Un homme de ce temps me disait : « Les Jacobins avaient tant parlé, reparlé de mort, qu’à leur clôture il sembla que la mort était supprimée, que jamais on ne mourrait plus. — Nous nous crûmes nés de ce jour-là, jeunes et devant rester jeunes, ne pouvant vieillir jamais. On ne se souciait plus guère de ses années antérieures. Tout le passé s’obscurcit. Ceux d’aujourd’hui sont fous de croire que nous étions rétrogrades. Non, nous étions au présent. Il y avait eu sans doute un certain ancien régime. Il y avait eu hier la crise de la Terreur. Mais, Terreur et Royauté, nous jetions tout de grand cœur au profond puits de l’oubli.
« Personne n’a compris ni décrit ce moment où nous n’avions plus les assommants Jacobins, et nous n’avions pas encore la turbulente rentrée des Émigrés, aigres et fats, rancuneux, impertinents. Les disputes, les duels ne revinrent qu’avec eux, en 95. Nul orgueil aristocratique en novembre 94. Toute classe assez mêlée. Les partis (sauf bien peu d’hommes) se rapprochaient. A l’Assemblée, bon nombre des plus violents avaient traversé la salle, et étaient allés s’asseoir à droite parmi leurs ennemis. Ils semblaient, bien plus que le centre, émus de douleur, de pitié, pour tout ce qui avait souffert.

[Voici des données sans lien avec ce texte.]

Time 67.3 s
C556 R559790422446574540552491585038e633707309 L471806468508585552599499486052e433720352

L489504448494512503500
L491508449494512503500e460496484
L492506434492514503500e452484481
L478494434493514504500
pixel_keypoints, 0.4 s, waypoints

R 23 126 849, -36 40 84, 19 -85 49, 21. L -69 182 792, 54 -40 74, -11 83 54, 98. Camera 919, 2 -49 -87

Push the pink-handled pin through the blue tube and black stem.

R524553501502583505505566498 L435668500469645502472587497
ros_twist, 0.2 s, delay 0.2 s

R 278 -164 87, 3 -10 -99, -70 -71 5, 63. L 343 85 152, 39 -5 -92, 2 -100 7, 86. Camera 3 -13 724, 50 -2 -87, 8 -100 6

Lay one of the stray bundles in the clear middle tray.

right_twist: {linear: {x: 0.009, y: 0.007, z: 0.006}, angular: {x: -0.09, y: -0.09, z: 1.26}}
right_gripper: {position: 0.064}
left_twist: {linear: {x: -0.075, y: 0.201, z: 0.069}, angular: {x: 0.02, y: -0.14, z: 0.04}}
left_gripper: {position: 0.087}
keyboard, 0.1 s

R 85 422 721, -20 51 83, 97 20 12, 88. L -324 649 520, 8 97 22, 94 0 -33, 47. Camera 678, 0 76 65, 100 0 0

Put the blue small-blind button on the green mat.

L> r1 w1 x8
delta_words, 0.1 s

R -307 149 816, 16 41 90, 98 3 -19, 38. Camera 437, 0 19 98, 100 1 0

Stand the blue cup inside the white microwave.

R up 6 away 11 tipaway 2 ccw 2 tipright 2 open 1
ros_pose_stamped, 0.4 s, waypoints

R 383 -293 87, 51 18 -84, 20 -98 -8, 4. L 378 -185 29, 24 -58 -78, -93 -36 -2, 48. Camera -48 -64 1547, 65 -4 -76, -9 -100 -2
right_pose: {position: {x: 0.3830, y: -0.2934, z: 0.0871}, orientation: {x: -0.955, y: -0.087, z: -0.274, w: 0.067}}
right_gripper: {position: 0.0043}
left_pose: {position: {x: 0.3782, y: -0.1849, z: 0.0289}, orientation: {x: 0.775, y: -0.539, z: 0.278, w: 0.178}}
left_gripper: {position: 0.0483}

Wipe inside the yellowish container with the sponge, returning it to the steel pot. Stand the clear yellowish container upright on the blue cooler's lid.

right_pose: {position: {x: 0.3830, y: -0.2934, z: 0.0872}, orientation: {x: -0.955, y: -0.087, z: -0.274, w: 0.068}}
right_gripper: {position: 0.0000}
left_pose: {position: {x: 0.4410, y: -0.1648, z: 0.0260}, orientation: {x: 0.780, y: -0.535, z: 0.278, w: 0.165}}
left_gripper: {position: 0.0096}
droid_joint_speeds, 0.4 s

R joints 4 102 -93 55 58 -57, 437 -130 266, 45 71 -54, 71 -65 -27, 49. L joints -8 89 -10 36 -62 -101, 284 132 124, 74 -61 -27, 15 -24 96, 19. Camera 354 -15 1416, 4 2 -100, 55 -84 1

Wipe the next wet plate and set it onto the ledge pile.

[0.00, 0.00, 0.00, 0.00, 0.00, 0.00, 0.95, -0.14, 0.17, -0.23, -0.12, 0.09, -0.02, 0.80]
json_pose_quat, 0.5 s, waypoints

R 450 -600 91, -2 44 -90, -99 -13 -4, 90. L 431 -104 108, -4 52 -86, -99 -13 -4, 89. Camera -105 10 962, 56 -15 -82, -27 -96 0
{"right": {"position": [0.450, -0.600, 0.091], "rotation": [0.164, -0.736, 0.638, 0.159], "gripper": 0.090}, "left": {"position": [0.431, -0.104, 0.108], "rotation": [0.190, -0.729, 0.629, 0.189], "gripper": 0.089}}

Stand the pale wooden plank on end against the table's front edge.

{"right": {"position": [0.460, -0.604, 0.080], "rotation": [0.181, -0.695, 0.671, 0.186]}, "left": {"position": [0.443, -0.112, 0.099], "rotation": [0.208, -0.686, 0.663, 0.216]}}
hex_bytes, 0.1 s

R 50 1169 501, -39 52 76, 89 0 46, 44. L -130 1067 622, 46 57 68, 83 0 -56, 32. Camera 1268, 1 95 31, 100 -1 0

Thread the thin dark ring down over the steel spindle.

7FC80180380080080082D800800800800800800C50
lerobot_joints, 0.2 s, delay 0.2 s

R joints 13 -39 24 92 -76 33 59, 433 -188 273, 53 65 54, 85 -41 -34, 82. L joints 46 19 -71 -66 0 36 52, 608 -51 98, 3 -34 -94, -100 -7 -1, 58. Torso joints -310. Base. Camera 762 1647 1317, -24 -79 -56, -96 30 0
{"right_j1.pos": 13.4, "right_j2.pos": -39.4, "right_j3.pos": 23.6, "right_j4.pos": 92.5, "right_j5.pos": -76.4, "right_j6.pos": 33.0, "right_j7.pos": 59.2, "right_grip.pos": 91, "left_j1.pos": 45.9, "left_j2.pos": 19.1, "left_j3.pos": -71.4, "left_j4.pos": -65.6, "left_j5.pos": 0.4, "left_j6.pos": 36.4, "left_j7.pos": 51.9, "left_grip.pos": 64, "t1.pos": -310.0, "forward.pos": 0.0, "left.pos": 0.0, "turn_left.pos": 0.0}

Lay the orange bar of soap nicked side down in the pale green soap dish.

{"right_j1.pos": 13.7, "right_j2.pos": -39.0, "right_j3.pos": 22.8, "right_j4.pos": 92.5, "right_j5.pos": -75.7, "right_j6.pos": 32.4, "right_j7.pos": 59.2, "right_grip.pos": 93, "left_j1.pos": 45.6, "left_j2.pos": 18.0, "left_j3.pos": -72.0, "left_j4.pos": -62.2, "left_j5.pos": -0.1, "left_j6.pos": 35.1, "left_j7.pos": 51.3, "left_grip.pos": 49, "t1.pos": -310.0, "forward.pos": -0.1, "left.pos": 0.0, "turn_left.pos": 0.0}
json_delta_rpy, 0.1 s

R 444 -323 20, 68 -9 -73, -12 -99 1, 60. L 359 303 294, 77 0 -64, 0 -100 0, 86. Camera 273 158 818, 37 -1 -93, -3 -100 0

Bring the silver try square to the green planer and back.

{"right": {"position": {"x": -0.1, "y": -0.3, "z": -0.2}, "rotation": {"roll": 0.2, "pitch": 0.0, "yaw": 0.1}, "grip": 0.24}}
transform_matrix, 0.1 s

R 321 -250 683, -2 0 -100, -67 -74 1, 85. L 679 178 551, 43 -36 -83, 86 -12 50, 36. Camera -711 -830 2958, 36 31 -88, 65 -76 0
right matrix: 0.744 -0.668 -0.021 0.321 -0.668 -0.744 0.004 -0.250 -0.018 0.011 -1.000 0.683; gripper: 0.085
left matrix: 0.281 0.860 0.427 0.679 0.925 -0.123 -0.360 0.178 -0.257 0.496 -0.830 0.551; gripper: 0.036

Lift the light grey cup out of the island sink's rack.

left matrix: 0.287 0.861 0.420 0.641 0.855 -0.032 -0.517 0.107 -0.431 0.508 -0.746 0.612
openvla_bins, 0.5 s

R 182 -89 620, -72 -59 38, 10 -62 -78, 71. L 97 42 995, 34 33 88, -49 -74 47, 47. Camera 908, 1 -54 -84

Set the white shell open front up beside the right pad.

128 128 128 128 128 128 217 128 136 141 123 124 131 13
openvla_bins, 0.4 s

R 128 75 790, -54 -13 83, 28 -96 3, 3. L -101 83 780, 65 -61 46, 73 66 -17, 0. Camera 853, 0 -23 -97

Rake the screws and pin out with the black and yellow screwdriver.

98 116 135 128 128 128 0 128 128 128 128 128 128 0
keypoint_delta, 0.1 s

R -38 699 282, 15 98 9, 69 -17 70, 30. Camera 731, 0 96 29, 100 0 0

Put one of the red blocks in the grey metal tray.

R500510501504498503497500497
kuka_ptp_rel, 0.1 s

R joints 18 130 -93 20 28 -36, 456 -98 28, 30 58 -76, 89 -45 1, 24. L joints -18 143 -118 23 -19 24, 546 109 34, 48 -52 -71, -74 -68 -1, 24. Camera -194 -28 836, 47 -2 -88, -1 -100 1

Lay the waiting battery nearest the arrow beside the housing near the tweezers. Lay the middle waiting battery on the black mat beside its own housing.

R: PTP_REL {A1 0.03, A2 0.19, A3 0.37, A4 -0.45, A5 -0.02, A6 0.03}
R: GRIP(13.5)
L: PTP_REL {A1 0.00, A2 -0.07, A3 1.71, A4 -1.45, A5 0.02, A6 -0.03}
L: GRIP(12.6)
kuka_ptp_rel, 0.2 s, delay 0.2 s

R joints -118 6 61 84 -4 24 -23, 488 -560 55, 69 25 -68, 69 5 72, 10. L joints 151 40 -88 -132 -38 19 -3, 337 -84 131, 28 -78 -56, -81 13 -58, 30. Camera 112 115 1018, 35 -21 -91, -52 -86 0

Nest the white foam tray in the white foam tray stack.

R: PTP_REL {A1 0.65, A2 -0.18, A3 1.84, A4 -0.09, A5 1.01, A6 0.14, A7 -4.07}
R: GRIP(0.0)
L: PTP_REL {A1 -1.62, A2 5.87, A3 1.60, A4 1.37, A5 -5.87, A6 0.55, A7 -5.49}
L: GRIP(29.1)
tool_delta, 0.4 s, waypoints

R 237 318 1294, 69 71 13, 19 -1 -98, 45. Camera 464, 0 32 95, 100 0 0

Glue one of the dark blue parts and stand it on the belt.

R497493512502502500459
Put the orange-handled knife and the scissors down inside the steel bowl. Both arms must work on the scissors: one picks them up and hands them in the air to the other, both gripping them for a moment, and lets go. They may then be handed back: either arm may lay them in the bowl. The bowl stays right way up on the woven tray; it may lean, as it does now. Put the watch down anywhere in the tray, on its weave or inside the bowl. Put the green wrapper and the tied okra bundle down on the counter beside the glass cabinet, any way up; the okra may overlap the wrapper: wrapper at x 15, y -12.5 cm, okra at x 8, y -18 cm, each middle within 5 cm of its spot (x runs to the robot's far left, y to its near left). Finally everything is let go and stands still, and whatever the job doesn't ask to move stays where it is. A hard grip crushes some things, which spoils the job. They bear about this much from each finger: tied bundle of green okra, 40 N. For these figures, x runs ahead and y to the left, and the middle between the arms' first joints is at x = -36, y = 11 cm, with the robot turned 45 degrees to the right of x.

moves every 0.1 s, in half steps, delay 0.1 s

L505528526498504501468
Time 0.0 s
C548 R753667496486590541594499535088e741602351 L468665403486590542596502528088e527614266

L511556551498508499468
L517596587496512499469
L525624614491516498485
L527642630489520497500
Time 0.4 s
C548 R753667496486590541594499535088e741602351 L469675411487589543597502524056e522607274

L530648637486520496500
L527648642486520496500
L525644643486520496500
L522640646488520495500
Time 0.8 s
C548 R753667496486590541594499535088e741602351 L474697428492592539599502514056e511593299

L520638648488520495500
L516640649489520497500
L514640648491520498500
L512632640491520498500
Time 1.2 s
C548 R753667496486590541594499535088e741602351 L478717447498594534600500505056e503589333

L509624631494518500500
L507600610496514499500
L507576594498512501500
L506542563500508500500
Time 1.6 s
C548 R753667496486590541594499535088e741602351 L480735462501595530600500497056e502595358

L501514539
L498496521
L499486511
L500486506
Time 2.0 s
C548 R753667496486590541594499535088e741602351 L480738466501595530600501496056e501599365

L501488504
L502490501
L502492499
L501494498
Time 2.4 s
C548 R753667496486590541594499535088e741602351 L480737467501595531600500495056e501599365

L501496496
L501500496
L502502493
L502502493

« Que de souffrances duraient ! que d’ouvriers sans travail ! que de boutiques encore fermées ! Sous la Terreur (quelqu’un l’a dit), comme on forçait de vendre à perte, « c’était à qui ne vendrait pas. » Le commerce reprit un peu. On s’aperçut de l’état sordide où l’on était depuis deux ans. Les hommes, à la carmagnole, substituèrent les habits. Mais aucune toilette encore. Les folles modes du Directoire ne viennent que bien plus tard. Les femmes (sauf un ruban peut-être) n’achetaient encore rien du tout. Elles étaient fort malheureuses. Il était grand temps que la vie ordinaire, le train du monde reprît. Elles mouraient de faim. Telle comtesse cousait des chemises. Telle marquise était ravaudeuse. D’autres allaient humblement offrir des leçons de clavecin, ou vous forçaient de laisser faire votre portrait. Mais souvent leurs petits talents d’agrément, jadis tant loués, aujourd’hui mis à des épreuves sérieuses, leur valaient de durs compliments. Après cent courses dans la boue, mal accueillies, mais payées, elles remontaient en pleurant manger leur pain sec au grenier.
« Elles étaient fort touchantes, de leurs dangers, de leurs malheurs. Jamais elles n’eurent moins d’art, de manège, jamais plus de sincérité. Elles voulaient être aimées, et ne le cachaient point du tout. Elles venaient en nos bals en novembre et en décembre, dans leur petite robe blanche, robe unique de toute saison, et qui ne défendait guère. Beaucoup venaient seules, sans parents ni amies, sans protection. Mais justement cette époque eut la fièvre du mariage. On n’y mettait nullement les calculs d’aujourd’hui. On s’informait moins des fortunes. On voyait, aimait, épousait. Et celle qui arrivait là seule, sans appui, avait plus de chance qu’aucune de trouver un mari.
« Mercier, peu d’années après, s’étonne de voir aux promenades tant de jeunes mères qui allaitent, tant d’enfants de deux ou trois ans dans de petits chariots ; enfin, dit-il, plus d’enfants qu’il n’y a de grandes personnes. C’est le fruit des mariages innombrables qui eurent lieu en 94 après la Terreur. Il remarque encore une chose, la douceur toute nouvelle, la tendresse, les ménagements avec lesquels sont traités les enfants.